Over the last couple of years, ransomware – which enables hackers to commandeer a company’s data and hold it under password protection until a ransom is paid for its release – has become one of the most formidable and profitable weapons in a cybercriminal’s arsenal.
According to recent research from Beaming, a staggering 2.9 million UK businesses suffered a security breach in 2016, costing a total of £29.1 billion. While only 13 per cent of these attacks involved ransomware, these were by far the most expensive breaches for firms to bear, accounting for almost 40 per cent of these combined losses.
Simply put, hackers are turning to ransomware because it delivers them the biggest bang for their buck.
SMBs are particularly vulnerable
Datto’s own research suggests SMBs are particularly vulnerable to these ransomware attacks.
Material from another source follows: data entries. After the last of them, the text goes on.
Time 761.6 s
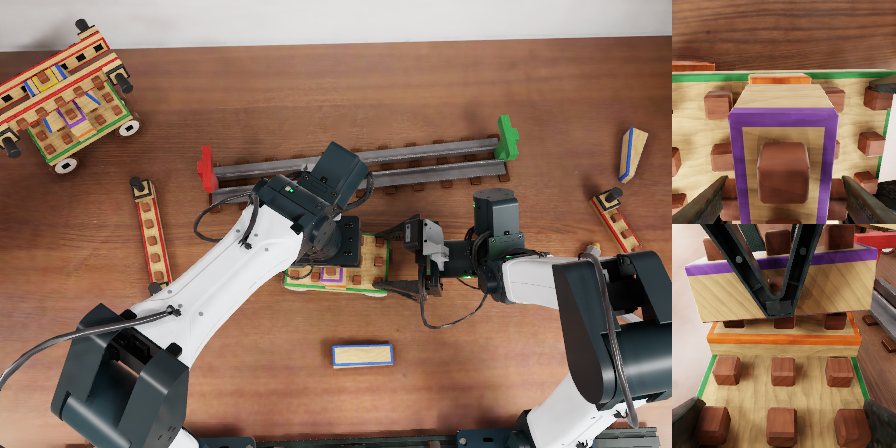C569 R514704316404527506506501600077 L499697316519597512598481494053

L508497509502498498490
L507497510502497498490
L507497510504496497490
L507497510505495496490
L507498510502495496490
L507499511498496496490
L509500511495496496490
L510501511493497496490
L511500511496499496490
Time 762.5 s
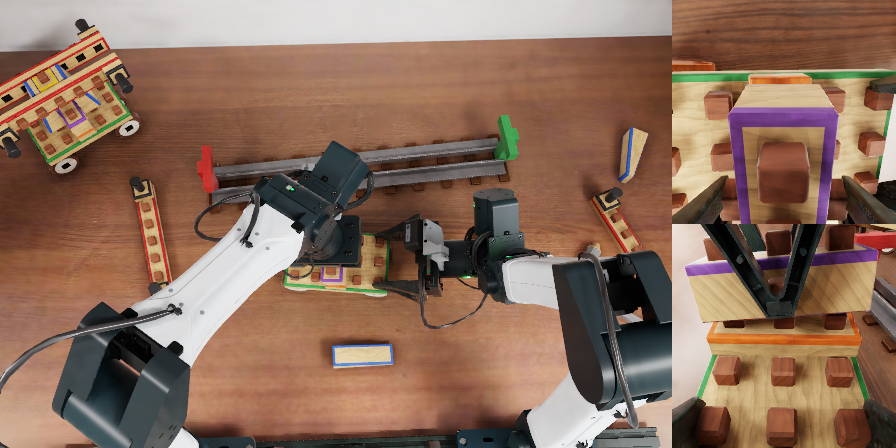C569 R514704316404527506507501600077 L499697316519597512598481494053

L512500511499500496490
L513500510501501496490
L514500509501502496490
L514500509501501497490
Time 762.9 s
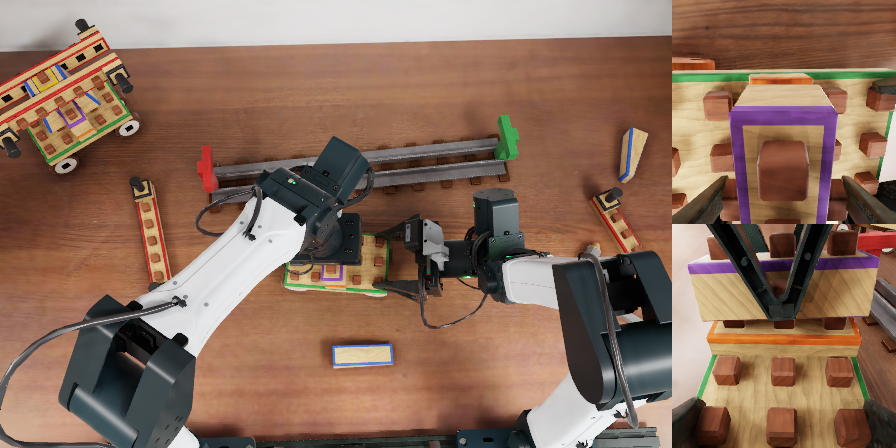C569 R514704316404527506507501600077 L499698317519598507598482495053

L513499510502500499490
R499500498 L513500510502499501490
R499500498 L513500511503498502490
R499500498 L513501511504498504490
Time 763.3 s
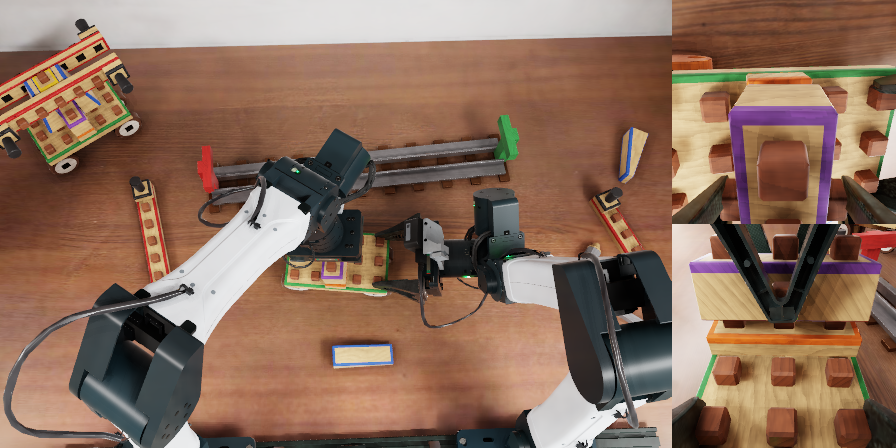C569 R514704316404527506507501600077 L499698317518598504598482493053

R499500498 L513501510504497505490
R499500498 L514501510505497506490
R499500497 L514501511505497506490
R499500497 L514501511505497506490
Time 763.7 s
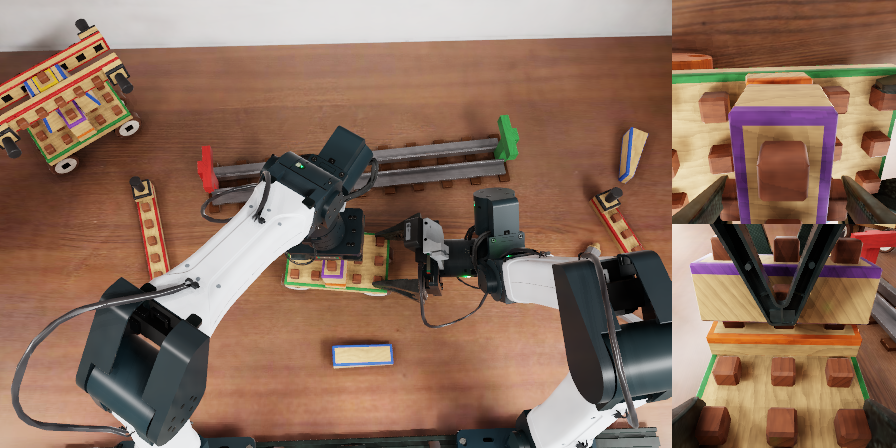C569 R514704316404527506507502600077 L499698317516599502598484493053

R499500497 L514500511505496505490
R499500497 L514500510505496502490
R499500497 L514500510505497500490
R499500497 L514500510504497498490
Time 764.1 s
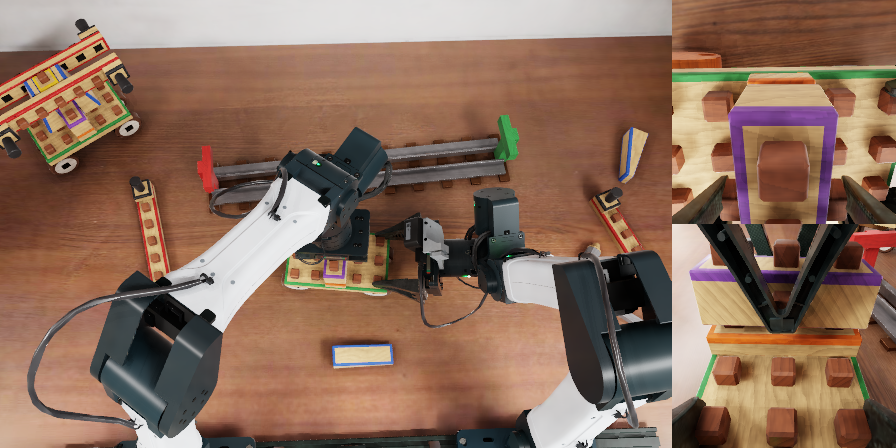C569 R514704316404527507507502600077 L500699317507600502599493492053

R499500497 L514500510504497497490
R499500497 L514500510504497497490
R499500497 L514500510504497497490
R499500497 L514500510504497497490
In its survey of 148 European IT service providers, 87 per cent indicated that their SMB clients had been victimised by ransomware in the twelve months up to September 2016.
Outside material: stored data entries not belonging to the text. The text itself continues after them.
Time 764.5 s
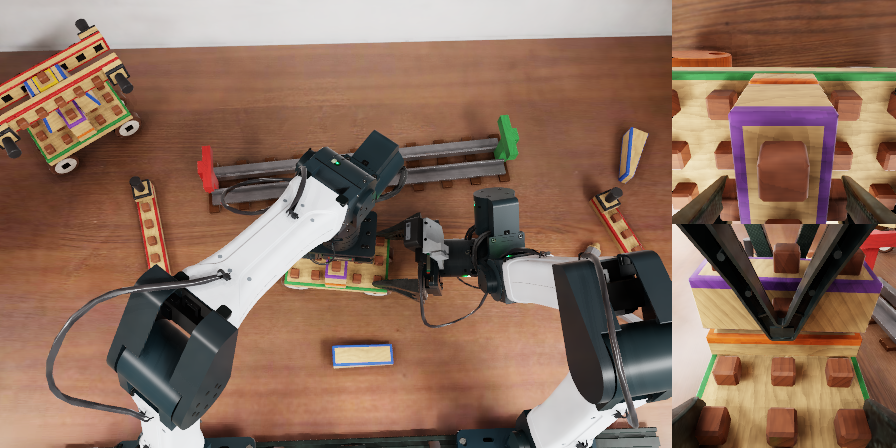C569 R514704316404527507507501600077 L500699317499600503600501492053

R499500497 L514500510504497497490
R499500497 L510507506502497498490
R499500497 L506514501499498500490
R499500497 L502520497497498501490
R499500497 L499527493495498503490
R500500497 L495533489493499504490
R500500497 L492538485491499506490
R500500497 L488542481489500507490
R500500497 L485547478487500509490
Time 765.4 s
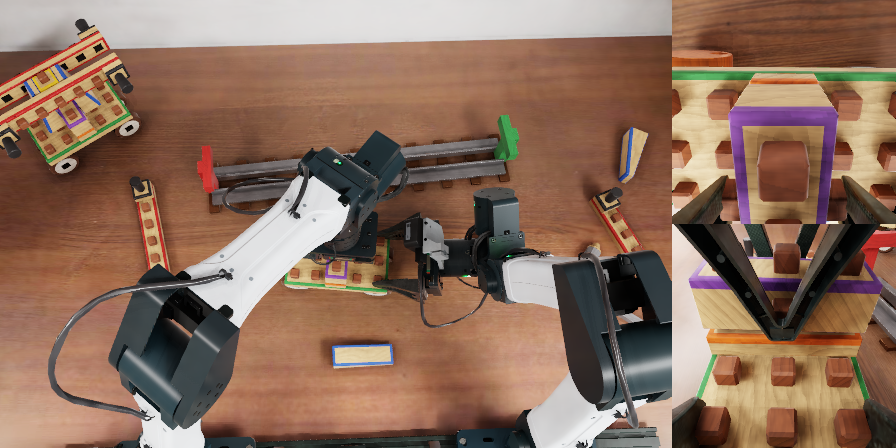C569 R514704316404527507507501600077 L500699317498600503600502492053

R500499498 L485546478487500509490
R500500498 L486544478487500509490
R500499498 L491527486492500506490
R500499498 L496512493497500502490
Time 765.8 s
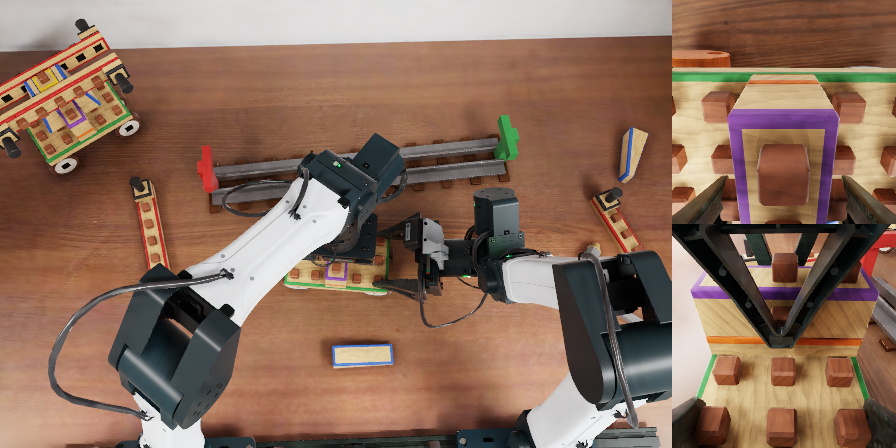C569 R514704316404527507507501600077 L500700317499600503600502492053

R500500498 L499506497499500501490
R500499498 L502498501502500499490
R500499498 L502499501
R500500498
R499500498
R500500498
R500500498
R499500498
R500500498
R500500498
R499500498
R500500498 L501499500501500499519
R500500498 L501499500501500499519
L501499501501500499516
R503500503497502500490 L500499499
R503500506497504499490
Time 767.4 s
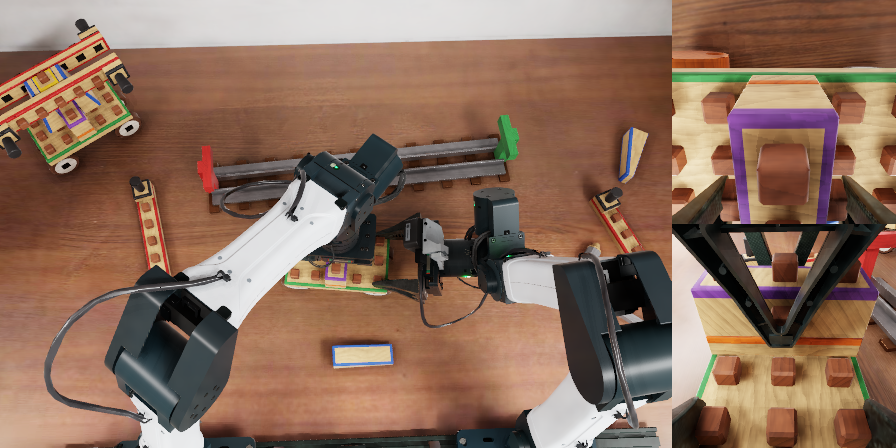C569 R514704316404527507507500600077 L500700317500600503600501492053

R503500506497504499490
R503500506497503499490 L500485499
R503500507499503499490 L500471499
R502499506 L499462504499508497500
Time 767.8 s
The pace of attacks on smaller firms is thick and fast. 40 per cent of survey respondents reported more than half-a-dozen separate attacks during the same year long time frame. Worse still, 27 per cent replied that they experienced multiple attacks in a single day.
Hackers are singling out SMBs because they recognise it’s not a fair fight. Today’s cybercriminals belong to well-funded, professional organisations, which utilise wide reaching botnets to automatically spam out malware to unsuspecting users. They only need a very small proportion of businesses to take the bait in order to fund their growing operations. Not all SMBs have the IT budgets or knowhow to keep one step ahead of the threats.
Priced to sell
When SMBs are hit with ransomware, only a minority – 40 per cent – report it to the authorities. There are a number of reasons why this number is low; one reason is that ransoms are priced at a point where an individual firm is likely to stomach the cost.
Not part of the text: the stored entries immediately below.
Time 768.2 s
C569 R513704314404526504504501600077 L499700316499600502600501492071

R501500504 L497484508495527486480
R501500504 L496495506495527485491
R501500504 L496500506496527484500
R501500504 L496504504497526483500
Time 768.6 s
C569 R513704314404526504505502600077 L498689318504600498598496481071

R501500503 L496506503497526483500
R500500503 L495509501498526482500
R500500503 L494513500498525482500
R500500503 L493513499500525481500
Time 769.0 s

The Datto research found that most ransoms were priced somewhere between £500 and £2000. Some firms will of course find these costs extortionate. Others may consider this the price of doing business in the digital age, and will cough up without question in order to resume their day-to-day business operations.
Hackers understand this psychology and set their ransoms accordingly. After all, if they get too greedy, their victims may report them and that’s the last thing they want.
It’s also worth remembering that the ransom is just a fraction of the losses businesses can incur following an attack. The resultant downtime can be extremely damaging too. Of those questioned in the Datto survey, 62 percent complained that ransomware attacks has caused potentially business-threatening downtime. This is another reason why paying the ransom is the least bad option.
The common gap in SMB defences
Today, SMBs understand the need for anti-virus software and firewalls, but they might not always realise that these defences definitely aren’t watertight.
While these tools are indeed vital and should be deployed by every business, they will always provide a window of opportunity which hackers can exploit. This occurs after new malware has been released into the wild but before the IT security industry has discovered and patched against it.
Educating employees about how to spot and deal with suspicious emails is another vital line of defence, but so too is backup, as this enables firms to recover stolen data in the event that all other security measures fail.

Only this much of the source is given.